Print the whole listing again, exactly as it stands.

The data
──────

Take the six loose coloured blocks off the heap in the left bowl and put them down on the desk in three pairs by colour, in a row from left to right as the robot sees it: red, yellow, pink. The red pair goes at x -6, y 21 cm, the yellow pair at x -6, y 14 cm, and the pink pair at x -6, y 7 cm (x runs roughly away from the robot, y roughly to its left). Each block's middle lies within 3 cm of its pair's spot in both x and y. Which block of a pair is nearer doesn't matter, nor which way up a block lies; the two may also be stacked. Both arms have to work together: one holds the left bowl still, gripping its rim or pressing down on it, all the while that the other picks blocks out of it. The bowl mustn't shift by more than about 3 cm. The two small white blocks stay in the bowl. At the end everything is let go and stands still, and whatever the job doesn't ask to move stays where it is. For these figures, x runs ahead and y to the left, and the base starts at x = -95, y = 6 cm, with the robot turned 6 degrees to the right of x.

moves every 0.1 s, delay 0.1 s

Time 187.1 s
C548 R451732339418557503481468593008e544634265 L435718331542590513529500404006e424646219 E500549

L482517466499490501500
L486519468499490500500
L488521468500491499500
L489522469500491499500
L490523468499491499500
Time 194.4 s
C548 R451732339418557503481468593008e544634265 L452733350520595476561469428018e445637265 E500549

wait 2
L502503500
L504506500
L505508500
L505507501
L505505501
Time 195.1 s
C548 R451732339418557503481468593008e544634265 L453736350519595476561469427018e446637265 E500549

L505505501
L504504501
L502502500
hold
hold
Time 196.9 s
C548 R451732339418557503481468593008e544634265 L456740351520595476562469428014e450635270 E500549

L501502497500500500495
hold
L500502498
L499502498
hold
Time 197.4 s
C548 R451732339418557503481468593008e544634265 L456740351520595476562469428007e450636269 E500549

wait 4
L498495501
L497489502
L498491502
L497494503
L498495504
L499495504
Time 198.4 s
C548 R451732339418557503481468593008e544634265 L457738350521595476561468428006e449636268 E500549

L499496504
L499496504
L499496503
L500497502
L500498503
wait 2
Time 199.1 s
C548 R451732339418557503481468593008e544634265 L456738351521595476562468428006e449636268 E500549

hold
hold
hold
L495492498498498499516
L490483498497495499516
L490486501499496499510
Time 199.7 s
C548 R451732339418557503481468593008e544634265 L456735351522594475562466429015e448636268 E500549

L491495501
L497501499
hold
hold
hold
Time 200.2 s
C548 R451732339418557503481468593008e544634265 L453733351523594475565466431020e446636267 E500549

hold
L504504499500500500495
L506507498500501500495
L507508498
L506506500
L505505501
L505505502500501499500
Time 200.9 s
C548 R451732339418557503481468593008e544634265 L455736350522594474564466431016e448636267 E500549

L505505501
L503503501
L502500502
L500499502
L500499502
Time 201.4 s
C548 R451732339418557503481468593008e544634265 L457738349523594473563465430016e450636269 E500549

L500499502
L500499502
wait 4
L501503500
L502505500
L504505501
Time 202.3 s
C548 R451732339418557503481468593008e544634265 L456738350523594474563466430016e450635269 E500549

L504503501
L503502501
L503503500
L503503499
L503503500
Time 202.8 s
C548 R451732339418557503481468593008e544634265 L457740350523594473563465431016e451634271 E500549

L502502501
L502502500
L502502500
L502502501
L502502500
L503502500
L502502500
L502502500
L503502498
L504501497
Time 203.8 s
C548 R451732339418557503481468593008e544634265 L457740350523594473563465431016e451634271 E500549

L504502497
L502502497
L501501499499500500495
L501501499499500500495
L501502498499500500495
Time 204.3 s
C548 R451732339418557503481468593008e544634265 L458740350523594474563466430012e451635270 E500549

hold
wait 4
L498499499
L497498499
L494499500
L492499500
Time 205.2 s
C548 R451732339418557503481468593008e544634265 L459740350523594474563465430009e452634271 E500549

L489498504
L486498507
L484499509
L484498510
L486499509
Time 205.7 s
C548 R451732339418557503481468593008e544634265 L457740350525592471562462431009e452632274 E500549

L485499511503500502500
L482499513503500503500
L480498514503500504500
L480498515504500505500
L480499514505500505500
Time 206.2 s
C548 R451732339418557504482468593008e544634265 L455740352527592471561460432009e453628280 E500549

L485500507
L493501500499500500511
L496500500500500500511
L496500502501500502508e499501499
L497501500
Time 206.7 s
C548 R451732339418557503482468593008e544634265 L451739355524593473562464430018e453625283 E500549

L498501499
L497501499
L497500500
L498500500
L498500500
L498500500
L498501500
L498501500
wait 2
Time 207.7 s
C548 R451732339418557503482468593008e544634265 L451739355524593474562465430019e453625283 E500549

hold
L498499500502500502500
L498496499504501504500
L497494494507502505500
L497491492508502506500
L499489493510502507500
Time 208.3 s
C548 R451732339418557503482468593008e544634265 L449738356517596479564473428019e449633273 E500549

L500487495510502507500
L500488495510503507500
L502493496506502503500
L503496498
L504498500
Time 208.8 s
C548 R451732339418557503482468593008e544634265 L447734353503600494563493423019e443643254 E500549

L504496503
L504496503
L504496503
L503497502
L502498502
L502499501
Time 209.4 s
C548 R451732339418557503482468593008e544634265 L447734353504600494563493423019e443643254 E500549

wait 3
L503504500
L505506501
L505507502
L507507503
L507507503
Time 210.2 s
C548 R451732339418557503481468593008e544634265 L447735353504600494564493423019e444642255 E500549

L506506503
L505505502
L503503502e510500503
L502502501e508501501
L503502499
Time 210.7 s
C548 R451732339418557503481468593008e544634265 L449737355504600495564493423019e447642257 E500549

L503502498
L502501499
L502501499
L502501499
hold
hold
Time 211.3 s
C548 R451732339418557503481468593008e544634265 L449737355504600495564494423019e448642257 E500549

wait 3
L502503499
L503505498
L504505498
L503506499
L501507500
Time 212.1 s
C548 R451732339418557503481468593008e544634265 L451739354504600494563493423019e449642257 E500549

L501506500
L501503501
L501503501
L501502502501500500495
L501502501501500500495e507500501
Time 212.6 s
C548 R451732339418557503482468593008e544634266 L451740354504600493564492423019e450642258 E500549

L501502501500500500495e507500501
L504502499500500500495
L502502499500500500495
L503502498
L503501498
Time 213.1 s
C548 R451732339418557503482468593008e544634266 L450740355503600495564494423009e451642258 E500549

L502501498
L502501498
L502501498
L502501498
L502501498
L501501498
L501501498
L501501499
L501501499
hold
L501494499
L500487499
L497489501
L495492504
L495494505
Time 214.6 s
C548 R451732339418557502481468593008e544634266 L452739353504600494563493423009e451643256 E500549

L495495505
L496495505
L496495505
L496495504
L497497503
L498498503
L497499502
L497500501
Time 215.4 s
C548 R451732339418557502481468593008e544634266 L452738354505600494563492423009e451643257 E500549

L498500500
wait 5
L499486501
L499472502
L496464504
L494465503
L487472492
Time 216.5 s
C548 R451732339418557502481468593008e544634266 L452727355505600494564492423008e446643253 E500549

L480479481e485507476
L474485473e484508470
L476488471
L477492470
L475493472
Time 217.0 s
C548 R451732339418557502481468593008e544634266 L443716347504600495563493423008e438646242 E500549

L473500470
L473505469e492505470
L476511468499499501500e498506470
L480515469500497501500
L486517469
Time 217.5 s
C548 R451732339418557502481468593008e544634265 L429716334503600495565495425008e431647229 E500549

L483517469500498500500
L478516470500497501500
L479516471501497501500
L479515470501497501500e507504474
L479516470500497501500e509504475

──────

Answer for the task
Take the six loose coloured blocks off the heap in the left bowl and put them down on the desk in three pairs by colour, in a row from left to right as the robot sees it: red, yellow, pink. The red pair goes at x -6, y 21 cm, the yellow pair at x -6, y 14 cm, and the pink pair at x -6, y 7 cm (x runs roughly away from the robot, y roughly to its left). Each block's middle lies within 3 cm of its pair's spot in both x and y. Which block of a pair is nearer doesn't matter, nor which way up a block lies; the two may also be stacked. Both arms have to work together: one holds the left bowl still, gripping its rim or pressing down on it, all the while that the other picks blocks out of it. The bowl mustn't shift by more than about 3 cm. The two small white blocks stay in the bowl. At the end everything is let go and stands still, and whatever the job doesn't ask to move stays where it is. For these figures, x runs ahead and y to the left, and the base starts at x = -95, y = 6 cm, with the robot turned 6 degrees to the right of x.

moves every 0.1 s, delay 0.1 s

Time 187.1 s
C548 R451732339418557503481468593008e544634265 L435718331542590513529500404006e424646219 E500549

L482517466499490501500
L486519468499490500500
L488521468500491499500
L489522469500491499500
L490523468499491499500
Time 194.4 s
C548 R451732339418557503481468593008e544634265 L452733350520595476561469428018e445637265 E500549

wait 2
L502503500
L504506500
L505508500
L505507501
L505505501
Time 195.1 s
C548 R451732339418557503481468593008e544634265 L453736350519595476561469427018e446637265 E500549

L505505501
L504504501
L502502500
hold
hold
Time 196.9 s
C548 R451732339418557503481468593008e544634265 L456740351520595476562469428014e450635270 E500549

L501502497500500500495
hold
L500502498
L499502498
hold
Time 197.4 s
C548 R451732339418557503481468593008e544634265 L456740351520595476562469428007e450636269 E500549

wait 4
L498495501
L497489502
L498491502
L497494503
L498495504
L499495504
Time 198.4 s
C548 R451732339418557503481468593008e544634265 L457738350521595476561468428006e449636268 E500549

L499496504
L499496504
L499496503
L500497502
L500498503
wait 2
Time 199.1 s
C548 R451732339418557503481468593008e544634265 L456738351521595476562468428006e449636268 E500549

hold
hold
hold
L495492498498498499516
L490483498497495499516
L490486501499496499510
Time 199.7 s
C548 R451732339418557503481468593008e544634265 L456735351522594475562466429015e448636268 E500549

L491495501
L497501499
hold
hold
hold
Time 200.2 s
C548 R451732339418557503481468593008e544634265 L453733351523594475565466431020e446636267 E500549

hold
L504504499500500500495
L506507498500501500495
L507508498
L506506500
L505505501
L505505502500501499500
Time 200.9 s
C548 R451732339418557503481468593008e544634265 L455736350522594474564466431016e448636267 E500549

L505505501
L503503501
L502500502
L500499502
L500499502
Time 201.4 s
C548 R451732339418557503481468593008e544634265 L457738349523594473563465430016e450636269 E500549

L500499502
L500499502
wait 4
L501503500
L502505500
L504505501
Time 202.3 s
C548 R451732339418557503481468593008e544634265 L456738350523594474563466430016e450635269 E500549

L504503501
L503502501
L503503500
L503503499
L503503500
Time 202.8 s
C548 R451732339418557503481468593008e544634265 L457740350523594473563465431016e451634271 E500549

L502502501
L502502500
L502502500
L502502501
L502502500
L503502500
L502502500
L502502500
L503502498
L504501497
Time 203.8 s
C548 R451732339418557503481468593008e544634265 L457740350523594473563465431016e451634271 E500549

L504502497
L502502497
L501501499499500500495
L501501499499500500495
L501502498499500500495
Time 204.3 s
C548 R451732339418557503481468593008e544634265 L458740350523594474563466430012e451635270 E500549

hold
wait 4
L498499499
L497498499
L494499500
L492499500
Time 205.2 s
C548 R451732339418557503481468593008e544634265 L459740350523594474563465430009e452634271 E500549

L489498504
L486498507
L484499509
L484498510
L486499509
Time 205.7 s
C548 R451732339418557503481468593008e544634265 L457740350525592471562462431009e452632274 E500549

L485499511503500502500
L482499513503500503500
L480498514503500504500
L480498515504500505500
L480499514505500505500
Time 206.2 s
C548 R451732339418557504482468593008e544634265 L455740352527592471561460432009e453628280 E500549

L485500507
L493501500499500500511
L496500500500500500511
L496500502501500502508e499501499
L497501500
Time 206.7 s
C548 R451732339418557503482468593008e544634265 L451739355524593473562464430018e453625283 E500549

L498501499
L497501499
L497500500
L498500500
L498500500
L498500500
L498501500
L498501500
wait 2
Time 207.7 s
C548 R451732339418557503482468593008e544634265 L451739355524593474562465430019e453625283 E500549

hold
L498499500502500502500
L498496499504501504500
L497494494507502505500
L497491492508502506500
L499489493510502507500
Time 208.3 s
C548 R451732339418557503482468593008e544634265 L449738356517596479564473428019e449633273 E500549

L500487495510502507500
L500488495510503507500
L502493496506502503500
L503496498
L504498500
Time 208.8 s
C548 R451732339418557503482468593008e544634265 L447734353503600494563493423019e443643254 E500549

L504496503
L504496503
L504496503
L503497502
L502498502
L502499501
Time 209.4 s
C548 R451732339418557503482468593008e544634265 L447734353504600494563493423019e443643254 E500549

wait 3
L503504500
L505506501
L505507502
L507507503
L507507503
Time 210.2 s
C548 R451732339418557503481468593008e544634265 L447735353504600494564493423019e444642255 E500549

L506506503
L505505502
L503503502e510500503
L502502501e508501501
L503502499
Time 210.7 s
C548 R451732339418557503481468593008e544634265 L449737355504600495564493423019e447642257 E500549

L503502498
L502501499
L502501499
L502501499
hold
hold
Time 211.3 s
C548 R451732339418557503481468593008e544634265 L449737355504600495564494423019e448642257 E500549

wait 3
L502503499
L503505498
L504505498
L503506499
L501507500
Time 212.1 s
C548 R451732339418557503481468593008e544634265 L451739354504600494563493423019e449642257 E500549

L501506500
L501503501
L501503501
L501502502501500500495
L501502501501500500495e507500501
Time 212.6 s
C548 R451732339418557503482468593008e544634266 L451740354504600493564492423019e450642258 E500549

L501502501500500500495e507500501
L504502499500500500495
L502502499500500500495
L503502498
L503501498
Time 213.1 s
C548 R451732339418557503482468593008e544634266 L450740355503600495564494423009e451642258 E500549

L502501498
L502501498
L502501498
L502501498
L502501498
L501501498
L501501498
L501501499
L501501499
hold
L501494499
L500487499
L497489501
L495492504
L495494505
Time 214.6 s
C548 R451732339418557502481468593008e544634266 L452739353504600494563493423009e451643256 E500549

L495495505
L496495505
L496495505
L496495504
L497497503
L498498503
L497499502
L497500501
Time 215.4 s
C548 R451732339418557502481468593008e544634266 L452738354505600494563492423009e451643257 E500549

L498500500
wait 5
L499486501
L499472502
L496464504
L494465503
L487472492
Time 216.5 s
C548 R451732339418557502481468593008e544634266 L452727355505600494564492423008e446643253 E500549

L480479481e485507476
L474485473e484508470
L476488471
L477492470
L475493472
Time 217.0 s
C548 R451732339418557502481468593008e544634266 L443716347504600495563493423008e438646242 E500549

L473500470
L473505469e492505470
L476511468499499501500e498506470
L480515469500497501500
L486517469
Time 217.5 s
C548 R451732339418557502481468593008e544634265 L429716334503600495565495425008e431647229 E500549

L483517469500498500500
L478516470500497501500
L479516471501497501500
L479515470501497501500e507504474
L479516470500497501500e509504475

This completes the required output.